New Lawsuit Threatens Michigan’s Permitting Reform Law

The state’s landmark legislation to overrule local opposition to renewable energy is being challenged by over 70 local jurisdictions.

Michigan’s Anti-NIMBY Law
Heatmap Illustration / Getty Images

The most important legal challenge for the renewables industry in America may have just been filed in Michigan.

On Friday afternoon, about 70 towns and a handful of Michigan counties appealed the rule implementing part of a new renewable energy siting law – PA 233 – providing primary permitting authority to the Michigan Public Services Commission and usurping local approval powers in specific cases, Heatmap can first report. The law was part of a comprehensive permitting package passed last year by the state legislature and seen by climate advocates as a potential model for combatting NIMBYs across the country.

The appeal challenges multiple aspects of the law’s implementation, saying it went beyond statute, as well as the rulemaking procedure itself, claiming it failed to follow proper processes. The lawsuit aims to effectively undo the law going into effect, or at least enjoin what opponents say are the most onerous restrictions on municipalities and county governments.

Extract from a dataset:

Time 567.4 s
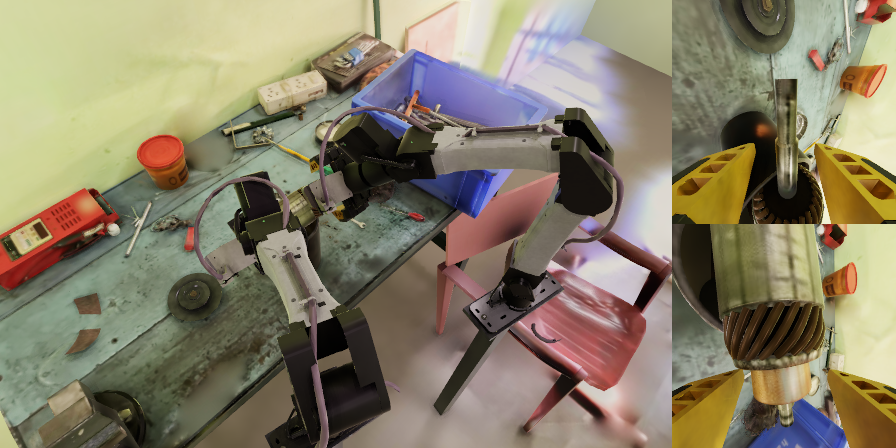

Some of the places involved in the litigation have solar, wind, or battery storage proposed in their backyards. But while it’s certainly the case that some opponents may just want to stop projects from being built, one of the attorneys behind the litigation – Michael Homier at Michigan law firm Foster Swift – told me the case represents how these laws inflame broader tensions between communities and their governments.

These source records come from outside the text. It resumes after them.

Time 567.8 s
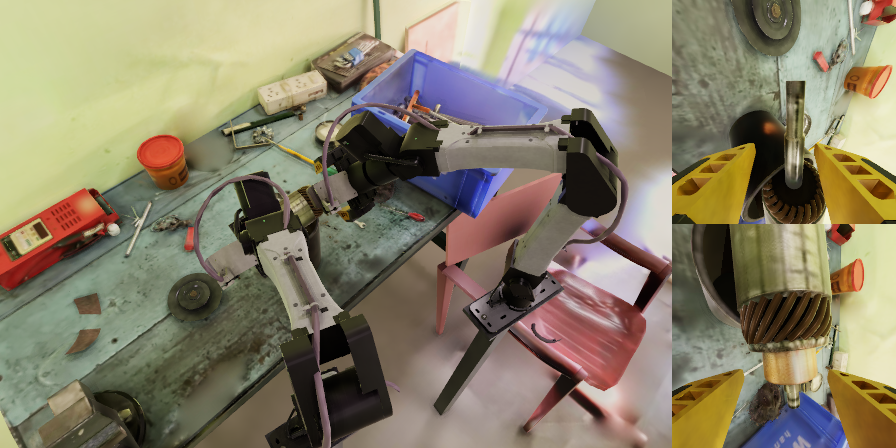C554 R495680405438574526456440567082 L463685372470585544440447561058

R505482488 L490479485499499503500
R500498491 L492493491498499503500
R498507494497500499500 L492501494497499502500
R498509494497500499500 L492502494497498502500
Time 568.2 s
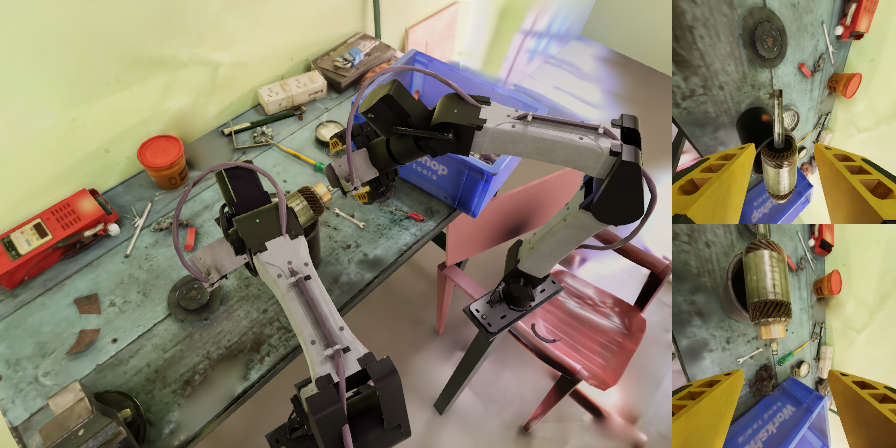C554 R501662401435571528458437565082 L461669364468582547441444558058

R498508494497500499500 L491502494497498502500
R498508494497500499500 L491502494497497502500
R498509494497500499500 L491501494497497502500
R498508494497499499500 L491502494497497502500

“[Renewables have] to be sited appropriately, because each community has unique priorities and circumstances that relate to them,” Homier said. “I think what it says is that local voices matter and when you try and implement policy on a one-size fits all approach with all of these local communities, they don’t like it.”

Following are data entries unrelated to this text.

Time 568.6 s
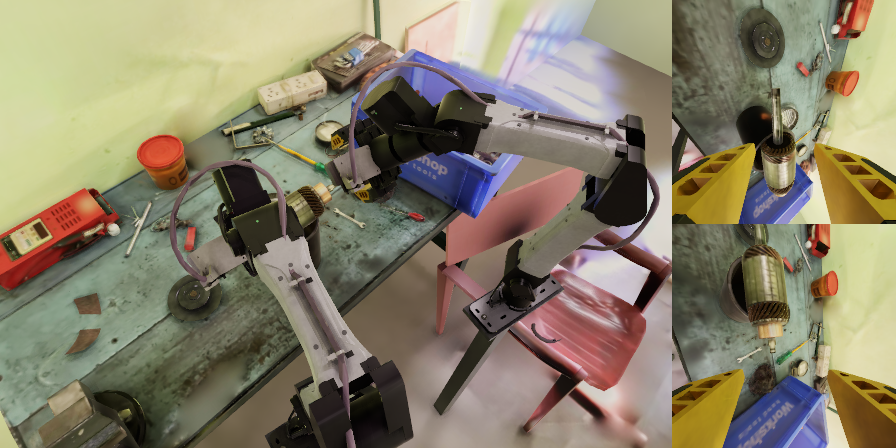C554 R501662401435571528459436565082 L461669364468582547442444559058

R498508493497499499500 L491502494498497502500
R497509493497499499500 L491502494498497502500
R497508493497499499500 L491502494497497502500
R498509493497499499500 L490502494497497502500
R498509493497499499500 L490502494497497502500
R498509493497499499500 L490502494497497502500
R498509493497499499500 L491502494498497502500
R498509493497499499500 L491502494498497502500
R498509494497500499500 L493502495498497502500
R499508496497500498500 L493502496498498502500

Local control laws like Michigan’s exist because, well, climate change is an imperative that calls for rapid action. Delays stemming from dissent at the municipal or county level can totally gum up the works, as we’ve shown you time and time again. Michigan’s no stranger to this problem. Opponents of the Michigan law sought to repeal it via ballot initiative before the lawsuit was filed, but that effort failed, and some ballot petition backers have since gotten a campaign finance complaint.

But it’s important to note these laws feel like shots to the heart of small-d democracy, and the notion of locally-controlled land use planning, too. As these policies become a go-to for anxious Democratic politicians trying to get shovels into the ground to bring down carbon emissions, one should hardly expect towns and counties to take it lying down.

Take Maryland, where legislators have sought to pass bills similar to Michigand’s. Despite the state’s ambitious climate goals, the Maryland Association of Counties has vociferously opposed bills to ban counties and towns from setting ordinances that restrict renewable development and let community-scale solar advance without strenuous local review. Or take New Jersey, where transmission cables for offshore wind may produce similar litigation to what’s in Michigan, testing the constitutionality of the state’s local control law.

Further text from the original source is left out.